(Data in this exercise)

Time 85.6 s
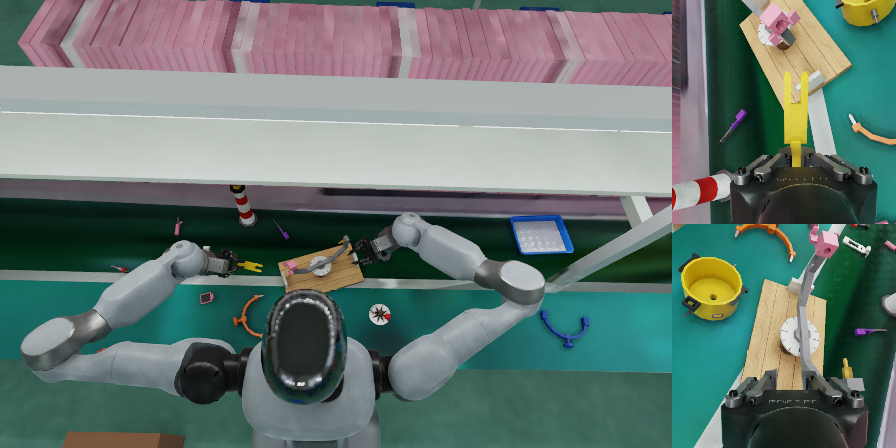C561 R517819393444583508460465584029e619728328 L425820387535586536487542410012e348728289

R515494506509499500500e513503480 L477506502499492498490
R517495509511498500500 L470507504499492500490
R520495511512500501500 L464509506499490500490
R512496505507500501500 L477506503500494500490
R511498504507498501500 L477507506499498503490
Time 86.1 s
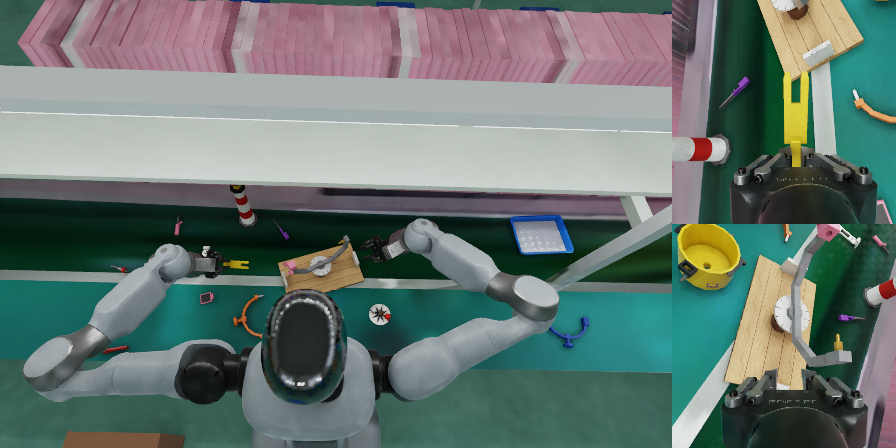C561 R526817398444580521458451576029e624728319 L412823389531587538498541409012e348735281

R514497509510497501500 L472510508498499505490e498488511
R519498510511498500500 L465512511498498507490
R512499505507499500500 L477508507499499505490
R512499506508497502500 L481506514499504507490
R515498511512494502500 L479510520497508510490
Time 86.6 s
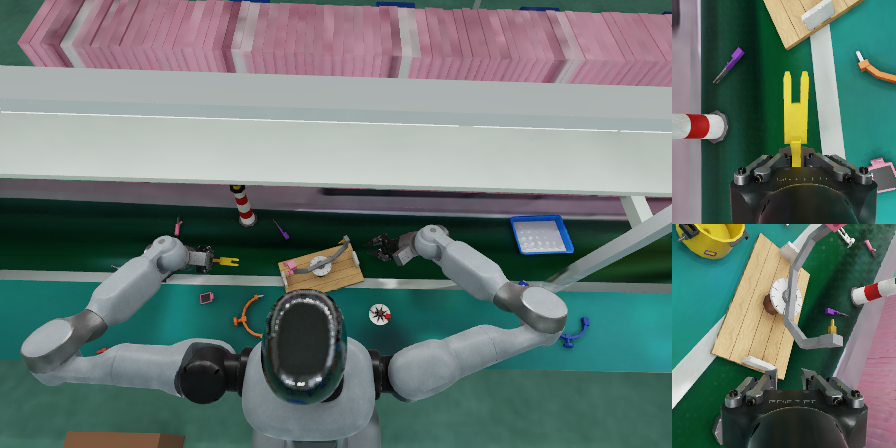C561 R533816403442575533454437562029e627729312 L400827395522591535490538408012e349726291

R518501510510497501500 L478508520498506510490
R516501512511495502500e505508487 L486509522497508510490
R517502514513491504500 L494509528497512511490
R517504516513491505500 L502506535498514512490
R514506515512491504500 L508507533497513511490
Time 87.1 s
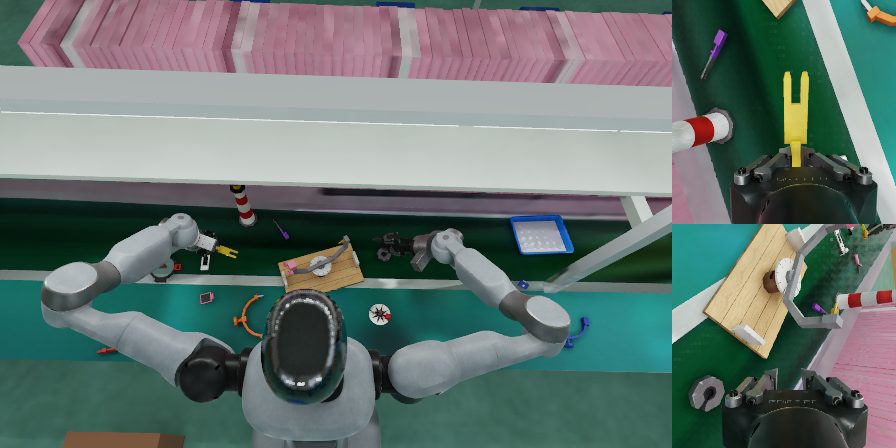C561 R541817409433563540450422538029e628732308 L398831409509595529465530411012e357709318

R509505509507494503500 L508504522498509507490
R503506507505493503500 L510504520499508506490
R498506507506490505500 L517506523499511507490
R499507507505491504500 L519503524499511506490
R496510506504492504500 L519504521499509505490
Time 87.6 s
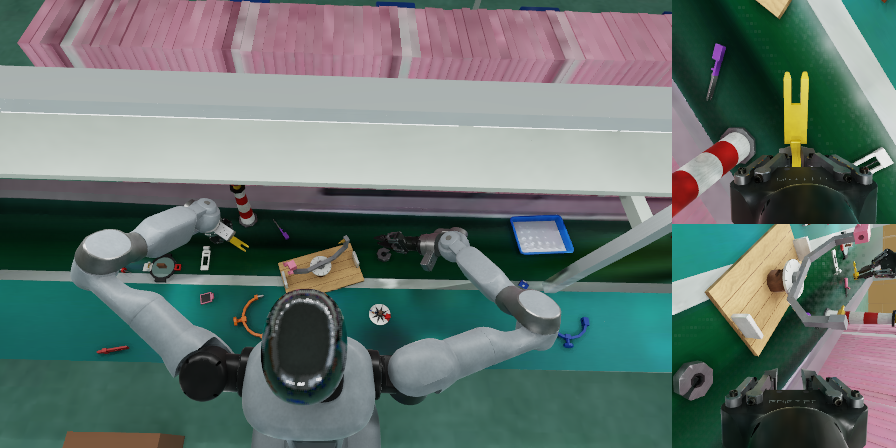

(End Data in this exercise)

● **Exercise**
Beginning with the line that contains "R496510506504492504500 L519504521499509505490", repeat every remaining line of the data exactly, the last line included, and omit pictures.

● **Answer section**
R496510506504492504500 L519504521499509505490
Time 87.6 s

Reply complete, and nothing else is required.